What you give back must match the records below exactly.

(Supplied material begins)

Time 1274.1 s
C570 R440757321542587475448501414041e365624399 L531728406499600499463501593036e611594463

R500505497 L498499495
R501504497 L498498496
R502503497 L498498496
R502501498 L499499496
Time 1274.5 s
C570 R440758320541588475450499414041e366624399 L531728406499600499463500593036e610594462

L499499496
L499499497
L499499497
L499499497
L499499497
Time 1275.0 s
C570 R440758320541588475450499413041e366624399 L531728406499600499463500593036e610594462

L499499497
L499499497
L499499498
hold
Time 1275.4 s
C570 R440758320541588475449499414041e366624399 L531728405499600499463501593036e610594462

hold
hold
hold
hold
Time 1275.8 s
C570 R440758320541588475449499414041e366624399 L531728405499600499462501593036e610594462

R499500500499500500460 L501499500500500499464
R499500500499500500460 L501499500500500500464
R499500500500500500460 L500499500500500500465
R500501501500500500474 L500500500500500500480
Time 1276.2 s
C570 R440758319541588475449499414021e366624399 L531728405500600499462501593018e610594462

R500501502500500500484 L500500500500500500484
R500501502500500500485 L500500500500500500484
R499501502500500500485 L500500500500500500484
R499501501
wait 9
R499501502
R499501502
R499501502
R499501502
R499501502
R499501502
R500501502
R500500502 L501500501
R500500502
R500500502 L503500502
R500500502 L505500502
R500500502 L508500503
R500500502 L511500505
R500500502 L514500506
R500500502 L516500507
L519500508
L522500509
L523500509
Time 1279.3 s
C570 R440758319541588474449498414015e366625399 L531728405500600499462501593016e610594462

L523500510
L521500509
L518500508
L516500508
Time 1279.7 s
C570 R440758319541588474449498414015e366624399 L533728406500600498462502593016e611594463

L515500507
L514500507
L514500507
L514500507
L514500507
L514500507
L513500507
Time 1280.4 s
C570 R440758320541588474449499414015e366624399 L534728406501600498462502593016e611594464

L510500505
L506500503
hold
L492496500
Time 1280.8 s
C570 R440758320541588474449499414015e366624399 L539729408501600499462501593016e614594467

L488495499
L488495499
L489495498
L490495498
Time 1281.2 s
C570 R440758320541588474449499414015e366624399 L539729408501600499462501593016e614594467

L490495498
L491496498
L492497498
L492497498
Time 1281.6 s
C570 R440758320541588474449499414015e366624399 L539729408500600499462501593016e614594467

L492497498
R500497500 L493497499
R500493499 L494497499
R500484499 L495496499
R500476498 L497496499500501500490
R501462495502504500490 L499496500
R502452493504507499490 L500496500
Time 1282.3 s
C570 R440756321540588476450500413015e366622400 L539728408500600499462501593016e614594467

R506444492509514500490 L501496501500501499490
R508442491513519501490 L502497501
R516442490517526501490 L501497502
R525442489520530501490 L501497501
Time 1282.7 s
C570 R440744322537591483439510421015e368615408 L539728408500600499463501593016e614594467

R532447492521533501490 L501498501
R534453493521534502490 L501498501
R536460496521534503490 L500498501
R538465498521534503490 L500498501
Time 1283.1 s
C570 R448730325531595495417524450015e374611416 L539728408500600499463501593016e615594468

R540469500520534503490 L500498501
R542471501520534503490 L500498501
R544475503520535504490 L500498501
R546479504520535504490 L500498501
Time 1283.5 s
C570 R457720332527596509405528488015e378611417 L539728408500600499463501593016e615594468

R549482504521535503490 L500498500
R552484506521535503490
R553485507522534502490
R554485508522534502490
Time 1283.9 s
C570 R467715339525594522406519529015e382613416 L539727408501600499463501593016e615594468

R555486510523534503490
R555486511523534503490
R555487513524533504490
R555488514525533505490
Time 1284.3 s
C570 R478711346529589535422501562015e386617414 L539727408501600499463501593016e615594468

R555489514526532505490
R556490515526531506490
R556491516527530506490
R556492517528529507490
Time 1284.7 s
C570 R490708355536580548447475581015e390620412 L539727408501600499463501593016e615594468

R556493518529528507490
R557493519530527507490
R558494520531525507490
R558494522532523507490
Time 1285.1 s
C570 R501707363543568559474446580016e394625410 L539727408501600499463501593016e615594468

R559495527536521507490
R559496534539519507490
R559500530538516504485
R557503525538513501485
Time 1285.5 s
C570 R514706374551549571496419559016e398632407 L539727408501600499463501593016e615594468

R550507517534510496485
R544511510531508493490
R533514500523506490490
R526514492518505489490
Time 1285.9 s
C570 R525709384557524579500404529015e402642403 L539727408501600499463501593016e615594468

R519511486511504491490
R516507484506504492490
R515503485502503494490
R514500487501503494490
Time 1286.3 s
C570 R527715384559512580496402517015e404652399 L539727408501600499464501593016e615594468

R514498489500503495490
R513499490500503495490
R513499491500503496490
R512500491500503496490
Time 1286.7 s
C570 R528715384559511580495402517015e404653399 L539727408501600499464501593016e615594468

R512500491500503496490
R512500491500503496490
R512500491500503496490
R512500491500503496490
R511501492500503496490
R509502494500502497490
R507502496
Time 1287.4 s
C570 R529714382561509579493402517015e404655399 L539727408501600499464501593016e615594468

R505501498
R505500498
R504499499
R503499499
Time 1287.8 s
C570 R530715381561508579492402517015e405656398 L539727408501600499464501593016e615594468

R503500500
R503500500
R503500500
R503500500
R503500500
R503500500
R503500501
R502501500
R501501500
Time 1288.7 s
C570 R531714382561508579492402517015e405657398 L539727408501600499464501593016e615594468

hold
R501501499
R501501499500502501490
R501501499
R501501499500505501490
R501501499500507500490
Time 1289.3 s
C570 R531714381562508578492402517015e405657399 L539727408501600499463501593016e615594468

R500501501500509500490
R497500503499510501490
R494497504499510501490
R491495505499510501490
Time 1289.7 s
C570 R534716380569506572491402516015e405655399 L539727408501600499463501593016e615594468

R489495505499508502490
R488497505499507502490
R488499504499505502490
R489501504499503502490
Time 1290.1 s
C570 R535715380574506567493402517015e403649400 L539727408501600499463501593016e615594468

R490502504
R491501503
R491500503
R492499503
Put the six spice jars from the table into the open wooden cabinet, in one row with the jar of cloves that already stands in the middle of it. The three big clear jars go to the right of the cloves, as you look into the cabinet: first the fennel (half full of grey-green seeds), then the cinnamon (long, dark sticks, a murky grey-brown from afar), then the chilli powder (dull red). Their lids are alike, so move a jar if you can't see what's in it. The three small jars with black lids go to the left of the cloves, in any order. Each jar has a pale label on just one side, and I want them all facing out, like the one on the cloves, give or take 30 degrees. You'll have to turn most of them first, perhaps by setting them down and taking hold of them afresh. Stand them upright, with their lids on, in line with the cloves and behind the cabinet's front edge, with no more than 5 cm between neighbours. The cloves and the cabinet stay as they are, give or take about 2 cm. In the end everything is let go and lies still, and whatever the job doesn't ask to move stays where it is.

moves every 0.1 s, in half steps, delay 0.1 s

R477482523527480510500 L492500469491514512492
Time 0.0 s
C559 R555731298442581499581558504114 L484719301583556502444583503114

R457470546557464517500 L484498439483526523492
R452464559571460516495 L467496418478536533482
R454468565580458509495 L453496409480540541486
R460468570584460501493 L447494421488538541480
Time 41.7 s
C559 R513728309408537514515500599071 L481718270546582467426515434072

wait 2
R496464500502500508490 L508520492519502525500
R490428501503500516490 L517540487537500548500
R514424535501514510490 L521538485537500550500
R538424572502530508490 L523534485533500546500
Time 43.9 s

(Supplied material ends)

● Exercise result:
Time 1274.1 s
C570 R440757321542587475448501414041e365624399 L531728406499600499463501593036e611594463

R500505497 L498499495
R501504497 L498498496
R502503497 L498498496
R502501498 L499499496
Time 1274.5 s
C570 R440758320541588475450499414041e366624399 L531728406499600499463500593036e610594462

L499499496
L499499497
L499499497
L499499497
L499499497
Time 1275.0 s
C570 R440758320541588475450499413041e366624399 L531728406499600499463500593036e610594462

L499499497
L499499497
L499499498
hold
Time 1275.4 s
C570 R440758320541588475449499414041e366624399 L531728405499600499463501593036e610594462

hold
hold
hold
hold
Time 1275.8 s
C570 R440758320541588475449499414041e366624399 L531728405499600499462501593036e610594462

R499500500499500500460 L501499500500500499464
R499500500499500500460 L501499500500500500464
R499500500500500500460 L500499500500500500465
R500501501500500500474 L500500500500500500480
Time 1276.2 s
C570 R440758319541588475449499414021e366624399 L531728405500600499462501593018e610594462

R500501502500500500484 L500500500500500500484
R500501502500500500485 L500500500500500500484
R499501502500500500485 L500500500500500500484
R499501501
wait 9
R499501502
R499501502
R499501502
R499501502
R499501502
R499501502
R500501502
R500500502 L501500501
R500500502
R500500502 L503500502
R500500502 L505500502
R500500502 L508500503
R500500502 L511500505
R500500502 L514500506
R500500502 L516500507
L519500508
L522500509
L523500509
Time 1279.3 s
C570 R440758319541588474449498414015e366625399 L531728405500600499462501593016e610594462

L523500510
L521500509
L518500508
L516500508
Time 1279.7 s
C570 R440758319541588474449498414015e366624399 L533728406500600498462502593016e611594463

L515500507
L514500507
L514500507
L514500507
L514500507
L514500507
L513500507
Time 1280.4 s
C570 R440758320541588474449499414015e366624399 L534728406501600498462502593016e611594464

L510500505
L506500503
hold
L492496500
Time 1280.8 s
C570 R440758320541588474449499414015e366624399 L539729408501600499462501593016e614594467

L488495499
L488495499
L489495498
L490495498
Time 1281.2 s
C570 R440758320541588474449499414015e366624399 L539729408501600499462501593016e614594467

L490495498
L491496498
L492497498
L492497498
Time 1281.6 s
C570 R440758320541588474449499414015e366624399 L539729408500600499462501593016e614594467

L492497498
R500497500 L493497499
R500493499 L494497499
R500484499 L495496499
R500476498 L497496499500501500490
R501462495502504500490 L499496500
R502452493504507499490 L500496500
Time 1282.3 s
C570 R440756321540588476450500413015e366622400 L539728408500600499462501593016e614594467

R506444492509514500490 L501496501500501499490
R508442491513519501490 L502497501
R516442490517526501490 L501497502
R525442489520530501490 L501497501
Time 1282.7 s
C570 R440744322537591483439510421015e368615408 L539728408500600499463501593016e614594467

R532447492521533501490 L501498501
R534453493521534502490 L501498501
R536460496521534503490 L500498501
R538465498521534503490 L500498501
Time 1283.1 s
C570 R448730325531595495417524450015e374611416 L539728408500600499463501593016e615594468

R540469500520534503490 L500498501
R542471501520534503490 L500498501
R544475503520535504490 L500498501
R546479504520535504490 L500498501
Time 1283.5 s
C570 R457720332527596509405528488015e378611417 L539728408500600499463501593016e615594468

R549482504521535503490 L500498500
R552484506521535503490
R553485507522534502490
R554485508522534502490
Time 1283.9 s
C570 R467715339525594522406519529015e382613416 L539727408501600499463501593016e615594468

R555486510523534503490
R555486511523534503490
R555487513524533504490
R555488514525533505490
Time 1284.3 s
C570 R478711346529589535422501562015e386617414 L539727408501600499463501593016e615594468

R555489514526532505490
R556490515526531506490
R556491516527530506490
R556492517528529507490
Time 1284.7 s
C570 R490708355536580548447475581015e390620412 L539727408501600499463501593016e615594468

R556493518529528507490
R557493519530527507490
R558494520531525507490
R558494522532523507490
Time 1285.1 s
C570 R501707363543568559474446580016e394625410 L539727408501600499463501593016e615594468

R559495527536521507490
R559496534539519507490
R559500530538516504485
R557503525538513501485
Time 1285.5 s
C570 R514706374551549571496419559016e398632407 L539727408501600499463501593016e615594468

R550507517534510496485
R544511510531508493490
R533514500523506490490
R526514492518505489490
Time 1285.9 s
C570 R525709384557524579500404529015e402642403 L539727408501600499463501593016e615594468

R519511486511504491490
R516507484506504492490
R515503485502503494490
R514500487501503494490
Time 1286.3 s
C570 R527715384559512580496402517015e404652399 L539727408501600499464501593016e615594468

R514498489500503495490
R513499490500503495490
R513499491500503496490
R512500491500503496490
Time 1286.7 s
C570 R528715384559511580495402517015e404653399 L539727408501600499464501593016e615594468

R512500491500503496490
R512500491500503496490
R512500491500503496490
R512500491500503496490
R511501492500503496490
R509502494500502497490
R507502496
Time 1287.4 s
C570 R529714382561509579493402517015e404655399 L539727408501600499464501593016e615594468

R505501498
R505500498
R504499499
R503499499
Time 1287.8 s
C570 R530715381561508579492402517015e405656398 L539727408501600499464501593016e615594468

R503500500
R503500500
R503500500
R503500500
R503500500
R503500500
R503500501
R502501500
R501501500
Time 1288.7 s
C570 R531714382561508579492402517015e405657398 L539727408501600499464501593016e615594468

hold
R501501499
R501501499500502501490
R501501499
R501501499500505501490
R501501499500507500490
Time 1289.3 s
C570 R531714381562508578492402517015e405657399 L539727408501600499463501593016e615594468

R500501501500509500490
R497500503499510501490
R494497504499510501490
R491495505499510501490
Time 1289.7 s
C570 R534716380569506572491402516015e405655399 L539727408501600499463501593016e615594468

R489495505499508502490
R488497505499507502490
R488499504499505502490
R489501504499503502490
Time 1290.1 s
C570 R535715380574506567493402517015e403649400 L539727408501600499463501593016e615594468

R490502504
R491501503
R491500503
R492499503
Put the six spice jars from the table into the open wooden cabinet, in one row with the jar of cloves that already stands in the middle of it. The three big clear jars go to the right of the cloves, as you look into the cabinet: first the fennel (half full of grey-green seeds), then the cinnamon (long, dark sticks, a murky grey-brown from afar), then the chilli powder (dull red). Their lids are alike, so move a jar if you can't see what's in it. The three small jars with black lids go to the left of the cloves, in any order. Each jar has a pale label on just one side, and I want them all facing out, like the one on the cloves, give or take 30 degrees. You'll have to turn most of them first, perhaps by setting them down and taking hold of them afresh. Stand them upright, with their lids on, in line with the cloves and behind the cabinet's front edge, with no more than 5 cm between neighbours. The cloves and the cabinet stay as they are, give or take about 2 cm. In the end everything is let go and lies still, and whatever the job doesn't ask to move stays where it is.

moves every 0.1 s, in half steps, delay 0.1 s

R477482523527480510500 L492500469491514512492
Time 0.0 s
C559 R555731298442581499581558504114 L484719301583556502444583503114

R457470546557464517500 L484498439483526523492
R452464559571460516495 L467496418478536533482
R454468565580458509495 L453496409480540541486
R460468570584460501493 L447494421488538541480
Time 41.7 s
C559 R513728309408537514515500599071 L481718270546582467426515434072

wait 2
R496464500502500508490 L508520492519502525500
R490428501503500516490 L517540487537500548500
R514424535501514510490 L521538485537500550500
R538424572502530508490 L523534485533500546500
Time 43.9 s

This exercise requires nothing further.